La commission prend note de l’information fournie par le gouvernement selon laquelle la liste des travaux dangereux reproduite dans l’annexe I de la loi de 2000 portant interdiction et réglementation du travail des enfants a été modifiée en mai 2024 afin d’y ajouter certains secteurs à haut risque tels que la briqueterie et le travail domestique, les risques étant définis par la nature de l’activité et le type de travail. Le gouvernement précise que la liste actualisée des travaux dangereux figurera dans le projet de loi portant interdiction et réglementation du travail des enfants qui a été élaboré, qui fait actuellement l’objet de consultations. Tout en prenant note de cette information, la commission note avec regret que la révision de la liste des travaux dangereux n’a pas entraîné de modification de l’âge minimum de l’admission à des travaux dangereux qui, dans la loi de 2000 portant interdiction et réglementation du travail des enfants et son annexe I, est fixé à 16 ans. La commission note en outre que, tandis que l’article 7(6) de la loi de 2018 relative aux enfants dispose que tout enfant de moins de 18 ans doit être protégé contre l’exploitation économique ainsi que toute activité susceptible de porter préjudice à sa santé physique ou mentale et à son développement moral et social, son article 7(9) stipule que les enfants de moins de 14 ans ne doivent pas être engagés dans des travaux dangereux ni employés comme travailleurs domestiques ou kamalari (travail forcé féminin). La commission prie instamment le gouvernement de prendre toutes les mesures nécessaires afin que son cadre législatif interdise clairement d’employer ou de faire travailler des enfants de moins de 18 ans à des travaux dangereux. Elle le prie de fournir des informations sur tout progrès accompli à cet égard et de transmettre une copie de la nouvelle loi portant interdiction et réglementation du travail des enfants, dans l’une des langues officielles de l’OIT, une fois qu’elle aura été adoptée.

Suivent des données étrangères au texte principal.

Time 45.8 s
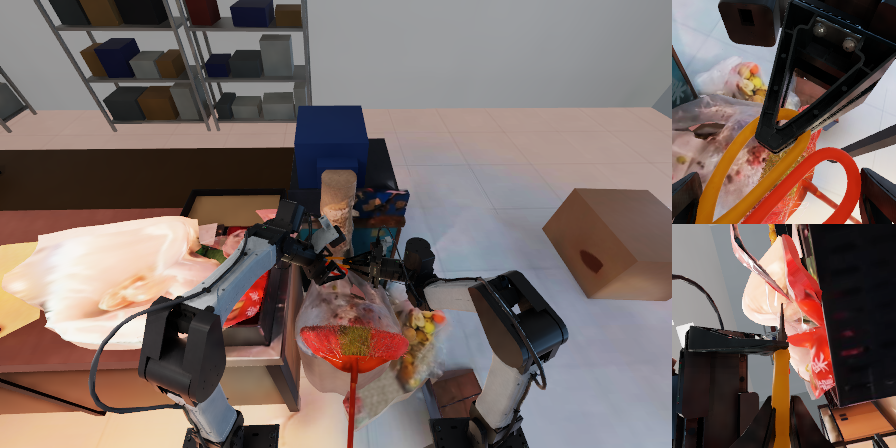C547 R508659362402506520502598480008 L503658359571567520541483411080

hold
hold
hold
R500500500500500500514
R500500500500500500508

Article 3, paragraphe 3. Admission à des types de travaux dangereux dès l’âge de 16 ans. La commission note que le gouvernement indique que, dans le cadre de la révision en cours de la loi de 2000 portant interdiction et réglementation du travail des enfants, des lignes directrices et des garanties claires doivent être incorporées dans le texte afin de réglementer le travail des jeunes de 16 à 18 ans. Rappelant les dispositions de l’article 3, paragraphe 3, de la convention, la commission prie instamment le gouvernement de prendre les mesures nécessaires afin que les adolescents de 16 à 18 ans ne puissent être affectés à des travaux dangereux qu’à condition que leur santé, leur sécurité et leur moralité soient pleinement garanties et qu’ils aient reçu une formation adéquate dans le domaine concerné.
La commission soulève d’autres questions dans une demande qu’elle adresse directement au gouvernement.